I explained that she lived in Monaco (kind of like France, yes) and that she’d turned my dad against me over the years so that we were almost entirely estranged (not a complete lie)。 I wanted to freak her out and teach her a lesson. Did he know anything about smart houses? He knew a little, he said, but came back to me a day later fully clued up on the different methods used by companies who offered smart technology. The kid must have been up all night reading about all the ways you could infiltrate a home like Janine’s, and he was confident that we could get into her hub.

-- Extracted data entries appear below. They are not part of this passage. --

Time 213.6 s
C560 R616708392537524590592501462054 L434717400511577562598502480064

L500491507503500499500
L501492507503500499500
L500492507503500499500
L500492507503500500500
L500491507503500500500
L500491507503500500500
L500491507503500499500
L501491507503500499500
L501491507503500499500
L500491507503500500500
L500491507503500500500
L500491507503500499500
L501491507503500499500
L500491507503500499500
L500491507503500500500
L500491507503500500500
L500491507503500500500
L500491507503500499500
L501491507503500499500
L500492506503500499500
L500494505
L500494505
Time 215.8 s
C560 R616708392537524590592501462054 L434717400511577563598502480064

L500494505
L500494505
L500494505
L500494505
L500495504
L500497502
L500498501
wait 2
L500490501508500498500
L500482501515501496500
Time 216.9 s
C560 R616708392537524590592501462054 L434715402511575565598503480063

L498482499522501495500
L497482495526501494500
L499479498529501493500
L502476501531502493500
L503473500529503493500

The best way would be if we could get a new device into the house – if you can add another item to the system, we can take control of the whole thing. Are you planning a visit any time soon? This threw me. I had hoped that we’d be able to access the home hub without ever having to set foot inside the property and I had no clue as to how I might be able to get into Janine’s apartment without risking everything. I wasn’t a cat burglar and I had no illusions about how well secured it would be. But then, I’d never actually been to Monaco to see how Janine lived for myself. I had some holiday to take, there was no harm in seeing the lie of the land, even if it meant knowing for sure that there was no way to carry out this particular plan.

I told Pete that I was going to be out there in a couple of weeks but wasn’t sure if I’d actually be invited in. She hates me lol, I wrote, and I usually stay with my mum at a hotel and see my dad when she’s not around. It was weak, but if Pete thought this was a weird familial set-up, he didn’t say. Despite nearly being an adult, his family made him go to church twice a week and every day during the holidays, so I guess he didn’t have a great yardstick for what was healthy.